In an historic judgment, the Supreme Court on Tuesday set aside talaq-e-biddat, a practice of divorce through instant triple talaq among Muslims, declaring it “void, illegal and unconstitutional”. A five-judge constitutional bench held, in a majority 3:2 verdict, that the practice of such instant and irrevocable talaq was “manifestly arbitrary and violative” of the Constitution and is not protected by Article 25 (freedom of religion). Observing that triple talaq was against the basic tenets of the Quran, and hence unacceptable, the judges in three separate judgments across 395 pages said: “In view of the different opinions recorded by a majority of 3:2, the practice of ‘talaq-e-biddat’ — triple talaq is set aside.” Justices RF Nariman, Kurian Joseph, and UU Lalit held that the practice of divorce through triple talaq is “manifestly arbitrary and violative” of the Constitution and must be struck down. However, Chief Justice J S Khehar and justice S Abdul Nazeer favoured a six-month injunction and legislation by the government as had happened in other countries. Nariman argued talaq-e-biddat “is manifestly arbitrary in the sense that the marital tie can be broken capriciously and whimsically by a Muslim man without any attempt at reconciliation so as to save it”. Moreover, he opined this form of talaq was merely permissive and not an absolute religious practice and, so, does not deserve the protection of Article 25, a view supported by Lalit.
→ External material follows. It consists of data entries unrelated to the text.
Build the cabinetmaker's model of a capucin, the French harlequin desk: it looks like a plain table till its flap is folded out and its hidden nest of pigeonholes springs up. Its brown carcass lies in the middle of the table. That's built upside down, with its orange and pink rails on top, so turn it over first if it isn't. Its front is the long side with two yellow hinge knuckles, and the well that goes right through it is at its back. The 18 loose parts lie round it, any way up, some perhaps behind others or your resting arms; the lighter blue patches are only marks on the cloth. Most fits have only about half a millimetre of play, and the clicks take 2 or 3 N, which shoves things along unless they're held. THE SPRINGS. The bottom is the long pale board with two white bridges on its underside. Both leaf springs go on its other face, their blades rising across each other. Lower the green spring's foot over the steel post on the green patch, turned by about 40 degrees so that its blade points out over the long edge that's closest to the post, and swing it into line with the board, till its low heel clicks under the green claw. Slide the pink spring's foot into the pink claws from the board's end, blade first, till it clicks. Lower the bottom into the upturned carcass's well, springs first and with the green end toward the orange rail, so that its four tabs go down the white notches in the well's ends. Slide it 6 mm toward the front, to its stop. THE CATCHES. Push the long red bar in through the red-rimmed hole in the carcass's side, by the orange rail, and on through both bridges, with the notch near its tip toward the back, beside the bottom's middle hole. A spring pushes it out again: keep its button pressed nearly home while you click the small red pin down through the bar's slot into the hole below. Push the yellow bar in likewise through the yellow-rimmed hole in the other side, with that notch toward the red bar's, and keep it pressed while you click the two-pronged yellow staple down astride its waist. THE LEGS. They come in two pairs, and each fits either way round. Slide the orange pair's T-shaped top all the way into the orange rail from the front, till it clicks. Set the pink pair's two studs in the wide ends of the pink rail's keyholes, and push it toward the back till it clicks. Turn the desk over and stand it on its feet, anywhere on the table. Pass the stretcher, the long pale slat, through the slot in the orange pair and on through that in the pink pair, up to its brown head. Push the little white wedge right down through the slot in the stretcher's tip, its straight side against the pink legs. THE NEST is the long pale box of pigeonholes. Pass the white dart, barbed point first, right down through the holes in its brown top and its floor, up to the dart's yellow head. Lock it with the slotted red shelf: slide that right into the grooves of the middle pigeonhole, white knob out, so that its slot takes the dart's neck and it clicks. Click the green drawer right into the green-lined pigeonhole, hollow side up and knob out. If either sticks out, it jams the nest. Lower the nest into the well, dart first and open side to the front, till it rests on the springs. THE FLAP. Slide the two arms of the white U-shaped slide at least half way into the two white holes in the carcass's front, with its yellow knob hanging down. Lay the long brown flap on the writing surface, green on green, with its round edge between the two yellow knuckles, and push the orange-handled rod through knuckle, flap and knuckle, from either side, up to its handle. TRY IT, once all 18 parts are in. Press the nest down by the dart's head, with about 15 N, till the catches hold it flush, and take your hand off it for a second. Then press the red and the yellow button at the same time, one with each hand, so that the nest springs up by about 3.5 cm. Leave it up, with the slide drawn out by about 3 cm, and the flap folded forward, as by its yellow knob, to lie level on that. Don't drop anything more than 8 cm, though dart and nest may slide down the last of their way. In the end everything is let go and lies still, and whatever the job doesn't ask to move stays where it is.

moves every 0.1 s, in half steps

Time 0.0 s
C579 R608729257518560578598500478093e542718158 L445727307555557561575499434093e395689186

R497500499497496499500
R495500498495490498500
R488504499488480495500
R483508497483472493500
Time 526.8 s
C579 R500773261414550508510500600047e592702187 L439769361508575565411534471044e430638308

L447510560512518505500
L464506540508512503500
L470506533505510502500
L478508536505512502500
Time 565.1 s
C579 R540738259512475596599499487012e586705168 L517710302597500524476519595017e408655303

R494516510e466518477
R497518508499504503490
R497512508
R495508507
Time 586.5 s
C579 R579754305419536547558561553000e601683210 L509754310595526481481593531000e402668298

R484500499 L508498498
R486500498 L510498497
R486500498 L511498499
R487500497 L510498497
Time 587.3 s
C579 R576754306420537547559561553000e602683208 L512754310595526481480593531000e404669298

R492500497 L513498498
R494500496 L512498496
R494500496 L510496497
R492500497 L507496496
Nariman observed that it was “not possible for the court to fold its hands when petitioners [Muslim women] come to court for justice”. He said triple talaq in all its three forms — talaq-e-biddat, talaq ahsan and talaq hasan — was “recognised and enforced” under Section 2 of the Shariat Act of 1937. “In our opinion, therefore, the 1937 Act, insofar as it seeks to recognise and enforce Triple Talaq, is within the meaning of the expression ‘laws in force’ in Article 13(1) and must be struck down as being void to the extent that it recognizes and enforces Triple Talaq,” Nariman stated. Kurian held that instant talaq was against the tenets of the Quran. “What is banned in Quran cannot be good in Shariat. What is banned in theology cannot be good in law,” he said.
Kurian noted that merely being around for 1,400 years did not make a practice eligible for protection under Article 25. He also differed with the chief justice that triple talaq as a personal law is integral to religious belief. The bench, which consisted of judges from different religious communities — Sikh, Christian, Parsi, Hindu and Muslim — had heard seven pleas. This included five separate petitions filed by Muslim women challenging the prevalent practice of triple talaq in the community. Khehar, who headed the bench, held that talaq-e-biddat is an integral part of Article 25 (freedom of religion), followed for over 1,400 years by the Hanafis and has become a part of religious practice. He held that instant talaq does not violate Articles 14, 19 and 21 of the Constitution.
Invoking Article 142 to injunct Muslim men from divorcing through talaq-e-biddat, the chief justice said, “We hope and expect that the contemplated legislation will also take into consideration advances in Muslim ‘personal law’ — ‘Shariat’, as have been corrected by legislation the world over, even by theocratic Islamic States”. Joseph and Nariman gave separate judgments against the validity of instant talaq, with Lalit supporting the latter judgment. The verdict was welcomed by the government, political parties and activists, with Prime Minister Narendra Modi hailing it as “historic”. “Judgement of the SC on triple talaq is historic. It grants equality to Muslim women and is a powerful measure for women empowerment,” Modi tweeted.
BJP president Amit Shah said it was the “beginning of a new epoch for women to live with self-respect”. Terming it a welcome step, finance minister Arun Jaitley said he hoped aberrations in personal laws which infringe constitutional guarantees can now be rectified. Congress leader Salman Khurshid too welcomed the judgment, saying “it is a good decision”. He, however, said the reasoning behind the decision was as important as the decision itself and one should see it before coming to any conclusion. The AIMPLB said that it would chalk out its future course of action at its working committee meeting on September 10 in Bhopal, an official of the body said.